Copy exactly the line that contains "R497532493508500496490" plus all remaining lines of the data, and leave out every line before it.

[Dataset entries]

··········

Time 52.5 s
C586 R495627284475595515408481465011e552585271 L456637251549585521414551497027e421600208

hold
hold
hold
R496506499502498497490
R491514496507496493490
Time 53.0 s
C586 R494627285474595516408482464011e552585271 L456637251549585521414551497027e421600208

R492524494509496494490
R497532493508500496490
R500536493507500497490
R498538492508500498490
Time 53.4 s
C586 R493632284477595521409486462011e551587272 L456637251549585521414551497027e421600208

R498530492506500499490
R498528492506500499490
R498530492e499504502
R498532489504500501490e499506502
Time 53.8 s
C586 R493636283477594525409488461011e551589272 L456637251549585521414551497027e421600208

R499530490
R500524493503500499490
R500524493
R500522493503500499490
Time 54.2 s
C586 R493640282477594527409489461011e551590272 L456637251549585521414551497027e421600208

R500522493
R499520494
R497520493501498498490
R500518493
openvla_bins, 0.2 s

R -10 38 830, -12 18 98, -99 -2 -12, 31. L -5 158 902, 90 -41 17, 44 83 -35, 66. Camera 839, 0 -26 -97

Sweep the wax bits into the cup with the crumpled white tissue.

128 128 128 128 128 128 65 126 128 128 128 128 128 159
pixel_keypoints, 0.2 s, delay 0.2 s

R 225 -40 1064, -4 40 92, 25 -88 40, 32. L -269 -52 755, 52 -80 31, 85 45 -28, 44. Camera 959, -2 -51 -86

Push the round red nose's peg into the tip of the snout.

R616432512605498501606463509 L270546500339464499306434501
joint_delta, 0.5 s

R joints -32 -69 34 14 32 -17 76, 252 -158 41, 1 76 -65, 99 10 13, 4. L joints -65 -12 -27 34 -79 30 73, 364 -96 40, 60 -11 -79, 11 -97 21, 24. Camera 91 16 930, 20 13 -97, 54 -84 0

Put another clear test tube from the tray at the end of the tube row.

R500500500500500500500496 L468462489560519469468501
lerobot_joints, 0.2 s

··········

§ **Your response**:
R497532493508500496490
R500536493507500497490
R498538492508500498490
Time 53.4 s
C586 R493632284477595521409486462011e551587272 L456637251549585521414551497027e421600208

R498530492506500499490
R498528492506500499490
R498530492e499504502
R498532489504500501490e499506502
Time 53.8 s
C586 R493636283477594525409488461011e551589272 L456637251549585521414551497027e421600208

R499530490
R500524493503500499490
R500524493
R500522493503500499490
Time 54.2 s
C586 R493640282477594527409489461011e551590272 L456637251549585521414551497027e421600208

R500522493
R499520494
R497520493501498498490
R500518493
openvla_bins, 0.2 s

R -10 38 830, -12 18 98, -99 -2 -12, 31. L -5 158 902, 90 -41 17, 44 83 -35, 66. Camera 839, 0 -26 -97

Sweep the wax bits into the cup with the crumpled white tissue.

128 128 128 128 128 128 65 126 128 128 128 128 128 159
pixel_keypoints, 0.2 s, delay 0.2 s

R 225 -40 1064, -4 40 92, 25 -88 40, 32. L -269 -52 755, 52 -80 31, 85 45 -28, 44. Camera 959, -2 -51 -86

Push the round red nose's peg into the tip of the snout.

R616432512605498501606463509 L270546500339464499306434501
joint_delta, 0.5 s

R joints -32 -69 34 14 32 -17 76, 252 -158 41, 1 76 -65, 99 10 13, 4. L joints -65 -12 -27 34 -79 30 73, 364 -96 40, 60 -11 -79, 11 -97 21, 24. Camera 91 16 930, 20 13 -97, 54 -84 0

Put another clear test tube from the tray at the end of the tube row.

R500500500500500500500496 L468462489560519469468501
lerobot_joints, 0.2 s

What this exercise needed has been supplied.